Antes de ir al archivo le pedí ilustración a don Guillermo Cano y a don José Salgar. Me hablaron que era un marinero que había sobrevivido a una aventura en el mar, que Gabo, como reportero, había elaborado una serie de crónicas que tuvieron gran acogida entre los lectores, que aumentó la circulación del periódico y que lo que allí se reveló no gustó al gobierno de la dictadura de Rojas Pinilla.

Luis Alejandro Velasco fue el único sobreviviente del naufragio de la nave ARC Caldas, de la Armada Nacional, cuando con otros siete marineros más cayeron al mar durante una tormenta producida a escasas dos horas para llegar a Cartagena. La nave siguió con el resto de tripulantes con quienes llegaron a puerto el 28 de febrero de 1955, hace 60 años, y con la mala noticia de que siete de sus compañeros habían caído al mar. La nave había zarpado cuatro días antes de Mobile, Alabama, después de permanecer allí varios meses para su reparación reglamentaria.

Las crónicas aparecieron durante catorce días seguidos en El Espectador, en igual número de capítulos, y ante la gran acogida que tuvo entre el público lector, se hizo necesario hacer un suplemento especial que las reunió todas (28 de abril de 1955), en donde además de los textos había avisos publicitarios en donde aparecía el héroe marinero tomando fécula El León, mostrando relojes, zapatos y toda clase de artículos para demostrar la bondad de los mismos, aun en los más difíciles momentos, como los que acaba de sufrir el marinero.

Como en 1968 las fotocopiadoras aún no se habían terminado de inventar, para atender la solicitud de Mercedes, al suscrito le tocó durante varias noches, con la ayuda de una secretaria —al final de cada jornada laboral—, digitar cada una de las crónicas para hacérselas llegar “lo más pronto posible” a Barcelona.

El cuento de la aventura

Luis Alejandro Velasco, solo, en el mar, estuvo diez días a la deriva en una balsa sin comer ni beber, fue proclamado héroe de la patria, besado por las reinas de belleza, hecho rico por la publicidad, y luego aborrecido por el gobierno y olvidado para siempre. Así resumió García Márquez esa aventura que con menos palabras se conoce como ‘ Relato de un náufrago’.

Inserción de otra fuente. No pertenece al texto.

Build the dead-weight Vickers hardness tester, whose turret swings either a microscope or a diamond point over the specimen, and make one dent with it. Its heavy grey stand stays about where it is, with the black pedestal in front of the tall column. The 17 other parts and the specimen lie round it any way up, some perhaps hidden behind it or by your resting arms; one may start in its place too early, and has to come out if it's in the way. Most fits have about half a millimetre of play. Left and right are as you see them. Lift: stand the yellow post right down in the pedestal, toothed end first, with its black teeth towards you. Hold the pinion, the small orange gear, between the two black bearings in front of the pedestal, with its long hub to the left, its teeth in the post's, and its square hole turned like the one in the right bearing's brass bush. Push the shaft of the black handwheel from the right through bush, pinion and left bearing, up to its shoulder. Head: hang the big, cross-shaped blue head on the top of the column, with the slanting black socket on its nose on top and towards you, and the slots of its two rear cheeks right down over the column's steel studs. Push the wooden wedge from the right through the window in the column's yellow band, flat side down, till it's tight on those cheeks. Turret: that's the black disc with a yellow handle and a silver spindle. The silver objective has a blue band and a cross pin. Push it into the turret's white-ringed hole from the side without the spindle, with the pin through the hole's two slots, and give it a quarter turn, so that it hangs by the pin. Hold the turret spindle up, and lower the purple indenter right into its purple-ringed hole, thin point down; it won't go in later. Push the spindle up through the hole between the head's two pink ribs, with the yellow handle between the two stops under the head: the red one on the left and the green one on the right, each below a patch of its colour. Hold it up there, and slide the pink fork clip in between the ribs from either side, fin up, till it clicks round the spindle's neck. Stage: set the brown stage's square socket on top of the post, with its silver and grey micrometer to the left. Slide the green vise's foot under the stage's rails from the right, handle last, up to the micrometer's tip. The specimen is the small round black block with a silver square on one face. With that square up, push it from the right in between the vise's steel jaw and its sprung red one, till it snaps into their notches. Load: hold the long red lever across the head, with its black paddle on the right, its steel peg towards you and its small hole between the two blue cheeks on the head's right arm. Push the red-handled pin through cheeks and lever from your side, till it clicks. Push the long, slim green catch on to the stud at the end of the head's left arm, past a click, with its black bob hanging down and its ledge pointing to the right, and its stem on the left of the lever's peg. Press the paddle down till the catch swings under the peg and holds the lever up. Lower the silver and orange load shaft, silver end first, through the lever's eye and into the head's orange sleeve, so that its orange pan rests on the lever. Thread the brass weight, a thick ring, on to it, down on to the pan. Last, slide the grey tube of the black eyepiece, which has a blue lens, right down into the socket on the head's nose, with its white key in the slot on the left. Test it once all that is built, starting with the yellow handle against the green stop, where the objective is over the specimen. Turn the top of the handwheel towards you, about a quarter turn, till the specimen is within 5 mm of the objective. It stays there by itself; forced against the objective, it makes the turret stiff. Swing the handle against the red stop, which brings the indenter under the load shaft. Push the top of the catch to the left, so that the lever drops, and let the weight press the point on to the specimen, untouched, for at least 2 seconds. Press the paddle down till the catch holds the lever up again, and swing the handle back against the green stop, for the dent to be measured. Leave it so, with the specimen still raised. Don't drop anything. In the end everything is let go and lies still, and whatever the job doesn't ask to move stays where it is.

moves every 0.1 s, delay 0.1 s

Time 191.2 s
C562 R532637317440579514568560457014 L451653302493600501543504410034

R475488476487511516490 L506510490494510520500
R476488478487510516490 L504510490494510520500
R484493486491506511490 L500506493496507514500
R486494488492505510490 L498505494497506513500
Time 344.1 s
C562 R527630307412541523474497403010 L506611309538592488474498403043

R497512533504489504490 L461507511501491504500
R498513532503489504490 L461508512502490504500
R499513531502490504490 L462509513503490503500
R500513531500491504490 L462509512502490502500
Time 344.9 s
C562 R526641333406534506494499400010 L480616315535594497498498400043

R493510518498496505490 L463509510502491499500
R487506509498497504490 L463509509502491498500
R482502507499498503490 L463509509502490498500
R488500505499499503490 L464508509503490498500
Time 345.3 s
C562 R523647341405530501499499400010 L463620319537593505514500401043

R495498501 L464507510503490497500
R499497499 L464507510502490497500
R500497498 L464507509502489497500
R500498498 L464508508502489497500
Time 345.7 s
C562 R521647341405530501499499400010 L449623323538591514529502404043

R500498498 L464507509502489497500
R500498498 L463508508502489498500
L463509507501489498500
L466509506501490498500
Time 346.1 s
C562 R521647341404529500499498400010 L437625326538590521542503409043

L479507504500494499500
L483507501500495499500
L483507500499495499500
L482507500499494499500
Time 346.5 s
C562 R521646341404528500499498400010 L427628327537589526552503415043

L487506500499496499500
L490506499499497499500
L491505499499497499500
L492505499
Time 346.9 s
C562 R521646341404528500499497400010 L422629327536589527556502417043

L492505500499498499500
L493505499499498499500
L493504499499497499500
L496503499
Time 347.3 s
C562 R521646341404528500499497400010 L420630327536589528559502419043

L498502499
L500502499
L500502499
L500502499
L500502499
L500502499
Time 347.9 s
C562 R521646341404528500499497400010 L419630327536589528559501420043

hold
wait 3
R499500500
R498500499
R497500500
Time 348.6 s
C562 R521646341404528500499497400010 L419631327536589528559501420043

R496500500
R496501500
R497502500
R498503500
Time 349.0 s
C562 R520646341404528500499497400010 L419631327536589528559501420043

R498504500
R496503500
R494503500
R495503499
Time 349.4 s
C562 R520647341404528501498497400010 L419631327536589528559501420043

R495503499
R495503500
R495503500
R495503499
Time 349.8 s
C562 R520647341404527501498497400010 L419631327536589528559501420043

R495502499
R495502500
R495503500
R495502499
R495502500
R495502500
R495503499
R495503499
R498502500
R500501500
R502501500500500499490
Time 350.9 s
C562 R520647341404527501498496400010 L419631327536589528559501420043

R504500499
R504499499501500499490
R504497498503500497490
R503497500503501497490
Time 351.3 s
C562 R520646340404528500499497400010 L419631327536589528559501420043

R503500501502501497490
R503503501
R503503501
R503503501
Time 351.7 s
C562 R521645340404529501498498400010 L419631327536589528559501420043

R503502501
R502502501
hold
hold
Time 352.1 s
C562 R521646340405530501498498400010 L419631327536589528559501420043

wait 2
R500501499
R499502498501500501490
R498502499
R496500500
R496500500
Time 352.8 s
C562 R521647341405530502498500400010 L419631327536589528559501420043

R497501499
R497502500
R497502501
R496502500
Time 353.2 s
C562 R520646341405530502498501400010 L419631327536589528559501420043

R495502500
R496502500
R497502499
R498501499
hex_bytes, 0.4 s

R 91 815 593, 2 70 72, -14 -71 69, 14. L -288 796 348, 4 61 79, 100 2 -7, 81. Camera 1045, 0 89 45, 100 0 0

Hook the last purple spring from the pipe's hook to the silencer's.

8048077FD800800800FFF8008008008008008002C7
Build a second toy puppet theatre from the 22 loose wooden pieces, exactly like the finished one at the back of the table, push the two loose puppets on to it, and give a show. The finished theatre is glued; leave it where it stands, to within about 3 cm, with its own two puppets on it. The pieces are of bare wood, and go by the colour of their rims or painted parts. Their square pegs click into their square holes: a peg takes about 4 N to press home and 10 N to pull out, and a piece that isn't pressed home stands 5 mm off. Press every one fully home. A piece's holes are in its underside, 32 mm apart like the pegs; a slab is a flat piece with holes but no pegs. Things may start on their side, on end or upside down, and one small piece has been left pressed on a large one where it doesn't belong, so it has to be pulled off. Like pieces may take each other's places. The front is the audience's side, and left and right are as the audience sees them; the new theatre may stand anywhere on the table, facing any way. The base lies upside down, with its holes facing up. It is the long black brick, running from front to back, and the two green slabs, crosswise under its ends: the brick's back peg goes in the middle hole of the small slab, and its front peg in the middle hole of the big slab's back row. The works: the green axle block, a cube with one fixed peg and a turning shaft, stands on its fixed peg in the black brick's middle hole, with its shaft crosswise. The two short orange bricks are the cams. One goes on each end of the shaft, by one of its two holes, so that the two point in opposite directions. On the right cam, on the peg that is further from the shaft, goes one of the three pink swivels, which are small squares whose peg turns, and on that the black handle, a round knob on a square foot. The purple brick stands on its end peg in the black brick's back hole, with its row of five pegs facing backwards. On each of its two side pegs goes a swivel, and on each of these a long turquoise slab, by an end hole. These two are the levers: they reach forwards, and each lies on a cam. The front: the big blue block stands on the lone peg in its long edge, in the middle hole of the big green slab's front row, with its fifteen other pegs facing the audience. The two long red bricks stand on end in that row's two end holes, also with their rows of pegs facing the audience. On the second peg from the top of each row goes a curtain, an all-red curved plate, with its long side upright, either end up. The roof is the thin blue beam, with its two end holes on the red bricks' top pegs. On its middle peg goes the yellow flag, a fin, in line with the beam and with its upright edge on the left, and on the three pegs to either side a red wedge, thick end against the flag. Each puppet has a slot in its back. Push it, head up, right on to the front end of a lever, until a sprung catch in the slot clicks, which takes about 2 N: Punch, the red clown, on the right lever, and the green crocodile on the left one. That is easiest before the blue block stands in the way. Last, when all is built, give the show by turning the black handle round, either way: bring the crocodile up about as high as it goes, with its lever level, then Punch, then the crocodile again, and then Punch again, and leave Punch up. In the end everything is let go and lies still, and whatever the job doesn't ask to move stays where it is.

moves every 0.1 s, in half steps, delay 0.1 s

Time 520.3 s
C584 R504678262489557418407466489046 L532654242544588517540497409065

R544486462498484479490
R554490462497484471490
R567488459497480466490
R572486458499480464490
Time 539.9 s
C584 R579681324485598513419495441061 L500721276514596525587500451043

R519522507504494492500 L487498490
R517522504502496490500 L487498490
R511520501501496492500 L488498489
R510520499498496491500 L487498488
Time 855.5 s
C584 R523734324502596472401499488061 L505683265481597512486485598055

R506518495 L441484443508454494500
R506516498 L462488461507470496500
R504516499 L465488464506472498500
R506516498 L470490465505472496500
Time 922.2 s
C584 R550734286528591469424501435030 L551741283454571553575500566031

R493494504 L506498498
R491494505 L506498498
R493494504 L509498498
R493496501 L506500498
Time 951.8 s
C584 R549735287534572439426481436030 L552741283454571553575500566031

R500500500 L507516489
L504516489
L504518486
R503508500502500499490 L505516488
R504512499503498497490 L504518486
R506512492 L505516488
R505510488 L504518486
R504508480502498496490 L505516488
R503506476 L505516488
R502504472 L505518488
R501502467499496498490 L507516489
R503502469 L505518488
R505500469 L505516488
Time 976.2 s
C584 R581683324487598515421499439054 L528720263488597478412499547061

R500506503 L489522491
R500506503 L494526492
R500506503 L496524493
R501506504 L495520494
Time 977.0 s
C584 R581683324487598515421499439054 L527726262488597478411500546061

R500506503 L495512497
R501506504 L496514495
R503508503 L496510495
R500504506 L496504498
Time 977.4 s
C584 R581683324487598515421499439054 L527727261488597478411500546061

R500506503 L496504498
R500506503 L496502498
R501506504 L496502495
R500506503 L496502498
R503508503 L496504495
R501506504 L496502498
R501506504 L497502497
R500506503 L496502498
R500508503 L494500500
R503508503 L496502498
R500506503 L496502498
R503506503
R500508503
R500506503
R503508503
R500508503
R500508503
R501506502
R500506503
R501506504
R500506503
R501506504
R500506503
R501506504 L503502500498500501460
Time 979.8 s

Después de su desgracia llegó Velasco exhausto a la playa de Urabá, insolado pero recuperable. Estuvo recluido en el Hospital Naval de Cartagena. Un periodista disfrazado de médico pudo burlar la seguridad, pero no logró sacarle mayor información sobre su aventura.

Días después, cuando el marinero pudo desplazarse con libertad, sin las ataduras a las que estaba sometido y que le impedían expresarse como lo deseaba, llegó ante el director de El Espectador, don Guillermo Cano. Estaba dispuesto a contar su aventura completa. Llamó a su cronista estrella, García Márquez, pero éste se mostró escéptico sobre el valor periodístico. Cano despachó al personaje, pero luego de reflexionar ordenó al portero del edificio que le mandara al náufrago de regreso.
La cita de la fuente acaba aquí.